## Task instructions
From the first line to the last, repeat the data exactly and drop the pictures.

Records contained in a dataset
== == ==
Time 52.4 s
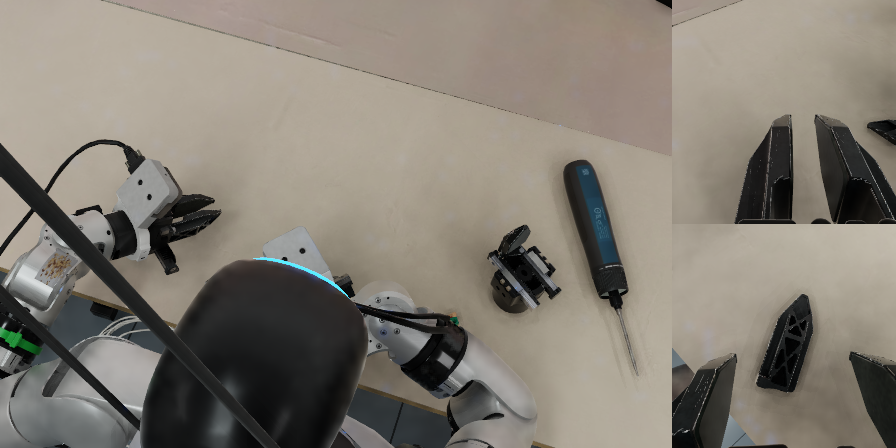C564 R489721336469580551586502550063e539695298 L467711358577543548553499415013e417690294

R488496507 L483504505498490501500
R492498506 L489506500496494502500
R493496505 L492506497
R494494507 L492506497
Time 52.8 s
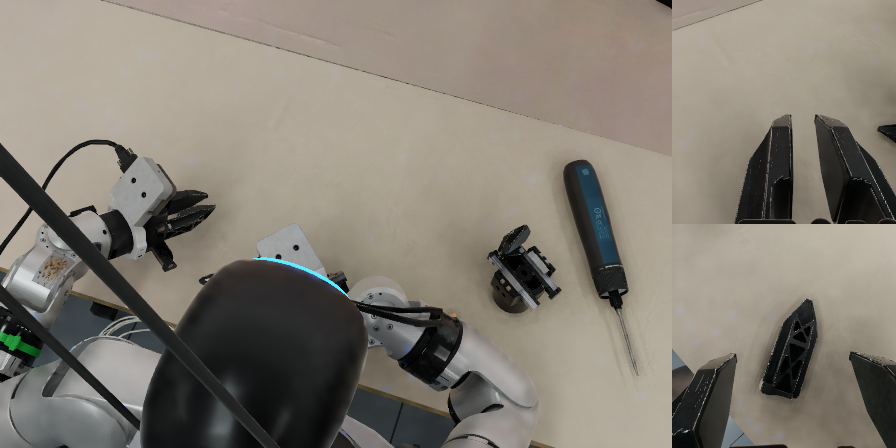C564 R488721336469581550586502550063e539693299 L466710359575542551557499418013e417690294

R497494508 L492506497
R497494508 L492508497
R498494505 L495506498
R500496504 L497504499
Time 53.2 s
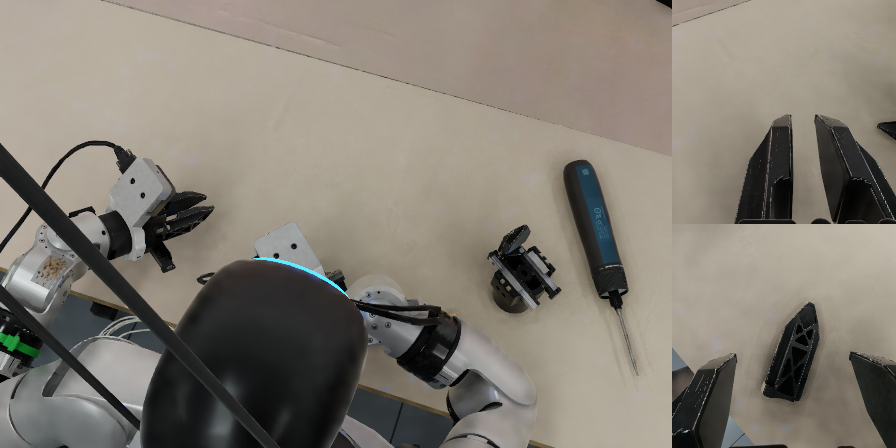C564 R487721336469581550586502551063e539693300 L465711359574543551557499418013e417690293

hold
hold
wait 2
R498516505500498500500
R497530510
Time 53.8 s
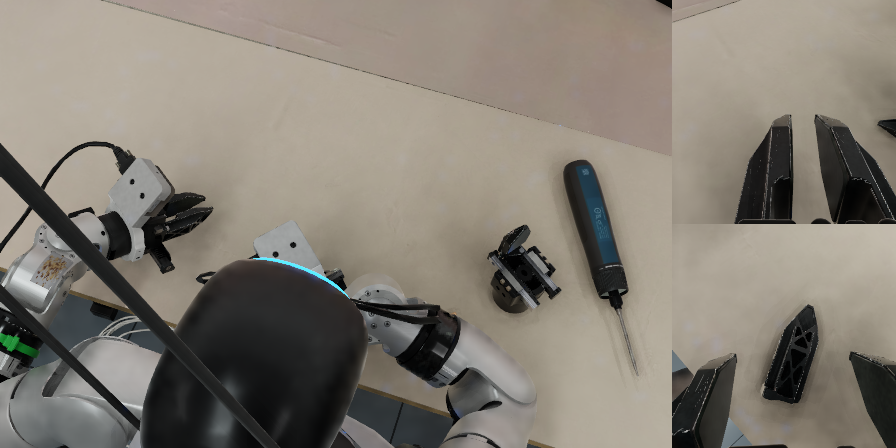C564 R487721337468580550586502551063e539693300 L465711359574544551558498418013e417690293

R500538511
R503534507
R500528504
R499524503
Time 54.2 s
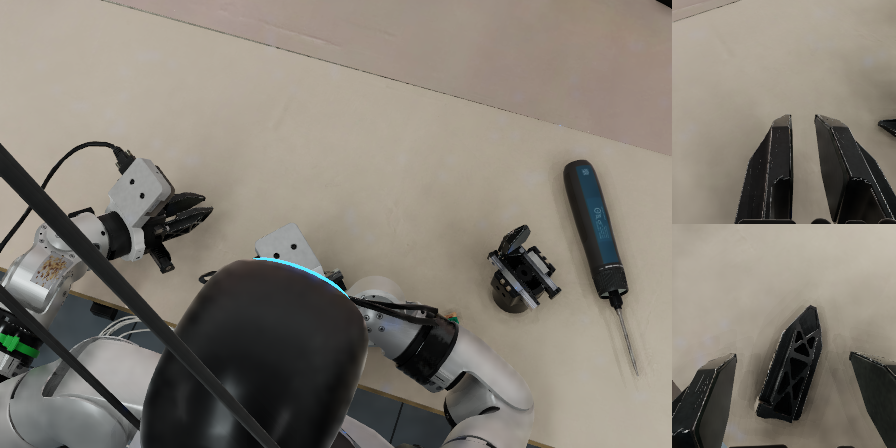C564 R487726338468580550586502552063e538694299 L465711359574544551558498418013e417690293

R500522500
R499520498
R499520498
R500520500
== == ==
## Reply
Time 52.4 s
C564 R489721336469580551586502550063e539695298 L467711358577543548553499415013e417690294

R488496507 L483504505498490501500
R492498506 L489506500496494502500
R493496505 L492506497
R494494507 L492506497
Time 52.8 s
C564 R488721336469581550586502550063e539693299 L466710359575542551557499418013e417690294

R497494508 L492506497
R497494508 L492508497
R498494505 L495506498
R500496504 L497504499
Time 53.2 s
C564 R487721336469581550586502551063e539693300 L465711359574543551557499418013e417690293

hold
hold
wait 2
R498516505500498500500
R497530510
Time 53.8 s
C564 R487721337468580550586502551063e539693300 L465711359574544551558498418013e417690293

R500538511
R503534507
R500528504
R499524503
Time 54.2 s
C564 R487726338468580550586502552063e538694299 L465711359574544551558498418013e417690293

R500522500
R499520498
R499520498
R500520500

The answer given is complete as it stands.